Валя улыбнулась краешком губ: Лизхен по-прежнему горячится, как в детстве.
— Считалось, что если человек был на оккупированной территории, то мог сотрудничать с нем… с фашистами. А тем более если был в Германии.
— Ты же не сама в Германию уехала! — Это уже Тиль. — Разве ты виновата, что тебя угнали на работу?
— Не виновата, конечно. Только не докажешь… И знаете, тогда, сразу после войны, мы все считались… слово не знаю по-немецки… людьми, которым нельзя… верить… потому что жили рядом с врагами.
— Неблагонадёжными? — подсказал Себастьян.
— Да, так. Мне повезло, что меня угнали, когда мне четырнадцати не было. А многих, мужчин особенно, кого взрослыми угнали или военнопленных, тех прямо от границы… сразу в лагеря отправляли, как предателей. У нас так сосед домой вернулся через пять лет после репатриации. Из лагеря, из Сибири.
— Да уж… везение… — Тильман всё больше хмурился.
— Нам рассказывали те, кто здесь оставались: вроде бы Сталин ещё в войну сказал, что у нас нет военнопленных, есть предатели Родины. Может, и не так говорил, но так на нас смотрели. С плохой анкетой в вуз было очень трудно поступить. Почти невозможно. Где-то, может, и брали. У нас здесь — нет. Если только скрывать. Но это риск. Я, конечно, в анкете указывала, что меня угнали в Германию на работу, а про иностранный язык писала: немецкий, читаю в пределах школьной программы. Узнали бы, что я его хорошо помню, точно бы в шпионы записали.
— Кстати, как ты такой хороший немецкий сохранила?

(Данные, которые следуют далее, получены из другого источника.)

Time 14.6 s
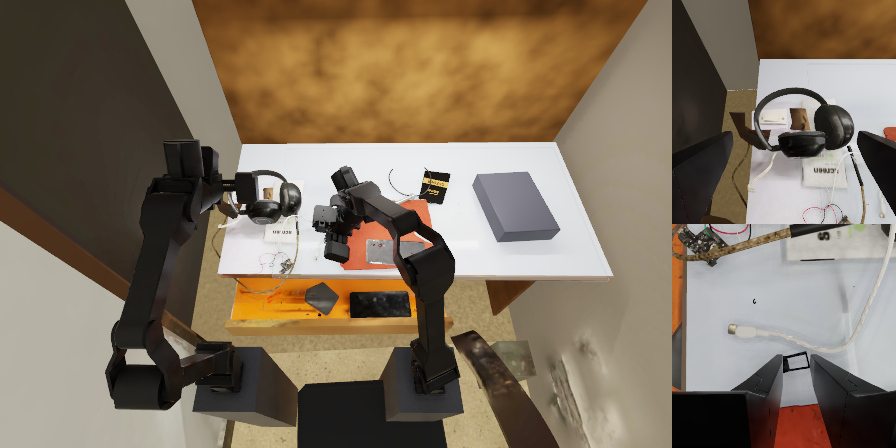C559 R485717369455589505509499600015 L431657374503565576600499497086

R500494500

— Читала много. Не хотела забывать. Говорить было не с кем, а читала все эти годы. Мне же вообще образования не хватает. Я вот книгами… как это сказать… добирала. Есть такое слово по-немецки?
— И что же ты… — Лизбет осеклась, но Валентина поняла незаданный вопрос.

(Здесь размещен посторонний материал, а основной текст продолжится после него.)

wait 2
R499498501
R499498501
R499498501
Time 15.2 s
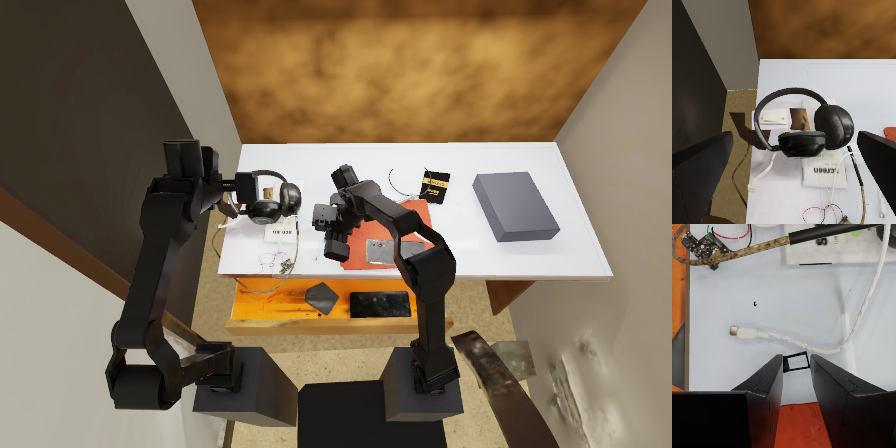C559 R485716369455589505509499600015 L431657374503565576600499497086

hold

— Нет, Лизхен, я никому ничего не доказывала и не возмущалась. Нас таких знаешь сколько было… Тысячи. Старалась не высовываться, тихо делала свою работу, чтобы лишний раз никто ничего не спросил. Знали люди, конечно… городок маленький — не скроешь. Но меня бог миловал: муж был добрый, работящий. Фронтовик. Дом построили. Летом сдаю его курортникам, а сама в летней кухне живу. На всю зиму этих денег хватает, чтобы и дом содержать, и к зарплате прибавка. Не всем так повезло. Вот Наташа, с которой мы из Германии вместе возвращались, замуж так и не вышла, в порту работала, а родителей похоронила — одна осталась. Братик её младший ещё в войну умер. Попивать стала… оттого и умерла… в сорок лет.
— А у тебя кто-то есть? — тихо спросила Лизбет.

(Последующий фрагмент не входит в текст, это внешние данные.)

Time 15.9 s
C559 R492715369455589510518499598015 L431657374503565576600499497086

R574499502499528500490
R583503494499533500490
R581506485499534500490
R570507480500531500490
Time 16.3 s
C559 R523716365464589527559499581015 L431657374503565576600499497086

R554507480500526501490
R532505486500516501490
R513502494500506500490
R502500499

— Лиз! — Тильман строго взглянул на сестру и взял Валину руку. — Вальхен, если ты не хочешь что-то рассказывать, ты на неё внимания не обращай. Она всегда была не в меру любопытна, да так и не изменилась.
Валентина застенчиво улыбнулась Тилю, который провёл рукой по её ладони.
— Жёсткие у меня руки, да? Дом, хозяйство… и сорок лет массаж делаю… Я, Лиз, уж десять лет одна. Замуж вышла, когда мне двадцать четыре года было, за хорошего человека, он меня ни разу… как это… nichts vorgeworfen[119]
, так?.. ни Германией, ни тем, что детей нет. Сам фронтовик был, старше меня на десять лет… понимал. Умер он в восьмидесятом году, месяца до юбилея Победы не дожил.